Fear Mongering Abounds for Rare Side-Effects of Chiropractic Care

Happy Wednesday, dear readers!

It is no secret in the workers’ compensation community that defendants generally dislike and disapprove of chiropractors, whether as primary treating physicians or as QMEs.  One of the tenets of the cult of the defense attorney is that chiropractors will prolong TD, inflate PD, and drag out a case with unnecessary referrals and treatment.

Obviously, there are lots of chiropractors and the practice is not all that monolithic.  I know a chiropractor or two that I recommend as AME in my cases and know that I will get a report just disappointing enough so that both parties can settle and close the file.  A closed file is a happy file, no?

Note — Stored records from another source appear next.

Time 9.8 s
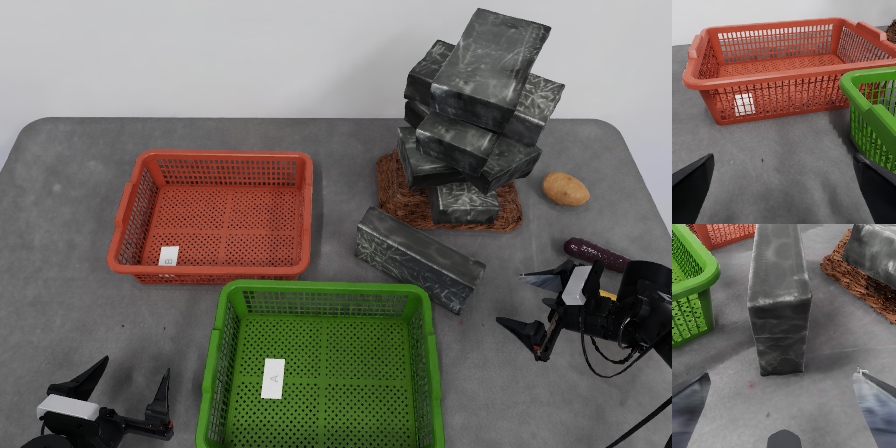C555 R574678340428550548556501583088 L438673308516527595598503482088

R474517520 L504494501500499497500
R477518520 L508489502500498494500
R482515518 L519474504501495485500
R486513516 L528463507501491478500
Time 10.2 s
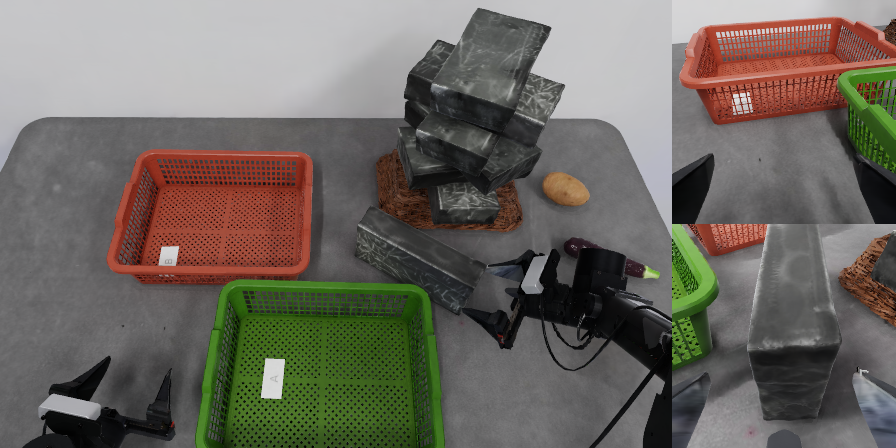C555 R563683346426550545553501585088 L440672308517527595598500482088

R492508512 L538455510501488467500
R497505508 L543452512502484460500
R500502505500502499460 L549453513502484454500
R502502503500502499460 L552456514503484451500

But, seeing as it is October and Halloween is coming towards faster than a recently fired and disgruntled employee to an applicant attorney’s office, let’s engage in some spooky fear mongering.

According to an article from the University of Michigan, “forceful manipulation of the neck is linked to a damaging side effect: vision problems and bleeding inside the eye.”

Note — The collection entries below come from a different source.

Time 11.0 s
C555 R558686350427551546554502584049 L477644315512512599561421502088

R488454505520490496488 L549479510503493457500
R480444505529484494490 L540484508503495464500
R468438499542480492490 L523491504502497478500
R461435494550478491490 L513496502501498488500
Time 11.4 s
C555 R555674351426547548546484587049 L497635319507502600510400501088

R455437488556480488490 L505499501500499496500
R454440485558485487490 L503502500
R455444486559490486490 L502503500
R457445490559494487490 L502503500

The article quotes Yannis Paulus, M.D., of the U. of Michigan Kellogg Eye Center, a 59-year-old woman experienced a “tadpole” shaped spot in her vision after a chiropractic visit which worsened over time, but ultimately resolved.

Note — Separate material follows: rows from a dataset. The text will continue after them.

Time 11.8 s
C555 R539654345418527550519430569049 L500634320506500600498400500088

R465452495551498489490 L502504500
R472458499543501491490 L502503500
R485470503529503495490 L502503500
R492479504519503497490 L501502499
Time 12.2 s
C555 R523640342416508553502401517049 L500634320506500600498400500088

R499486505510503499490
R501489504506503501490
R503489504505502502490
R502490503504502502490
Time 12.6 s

Aside from vision problems, some physicians have warned of the risks of certain types of stroke, and a warning from the American Heart Association.

Both the article from University of Michigan and the AMA warning state that the likelihood of cervical manipulation causing stroke or eye loss is low, but both also urged patients and chiropractors to be aware of the risk.

So, if you’re looking for a spooky story to tell at the Board, you can claim that stepping foot in a chiropractor’s office will absolutely result in stroke and blindness (and, come to think of it, if the injured worker received chiropractic care and isn’t blind/suffering a stroke, doesn’t that mean that he or she didn’t REALLY attend the appointment?)

In any case, if you do have an overlap of loss of eyesight or stroke as a compensable consequence, chiropractic care might be one avenue of causation to explore.  Since both articles also mention the potential for reverse causation, it opens the door to exploring whether the need for chiropractic care is caused by an industrial injury or non-industrial loss of eyesight/stroke.

Fun times, dear readers!  Now, who is going to go trick-or-treating as a chiropractor this year?  Every defendant will be certifiably spooked.

 

Gov. Vetoes AB479; Calls for More Study

Hello dear readers!

A happy Monday to you indeed, as the good news keeps on coming.

Earlier last week, Governor Brown issued a veto for AB479.  As my beloved readers will recall, AB479 would have created more instruction for rating impairment related to breast cancer and redlined various factors that could have been considered for apportionment.

Governor Brown vetoed AB479, calling for more empirical research and offered some questions for consideration:

  1. Do the standards for determining impairment due to occupational injury or illness accurately reflect the level of impairment caused by industrial cancer?
  2. Study and compare the differences between the fifth and sixth editions of the AMA Guides with respect to determining impairment resulting from industrial cancer.
  3. Do the standards for determining impairment resulting from industrial cancer exhibit bias based on immutable characteristics such as gender, race, or ethnicity?

For now, at least, it looks like the status quo will hold.  But, that being said, Governor Brown’s time in office is limited.  Will the next Governor continue to veto such bills?

Only time will tell, dear readers!

In the meantime, today marks the start of what is now being referred to colloquially as “spooky month” which will be followed by “turkey month” before we finally arrive at “Santa month.”  So happy ghost-turkey-santa?  The cultural norms of month nomenclature falls well outside the scope of my expertise, so I defer to you.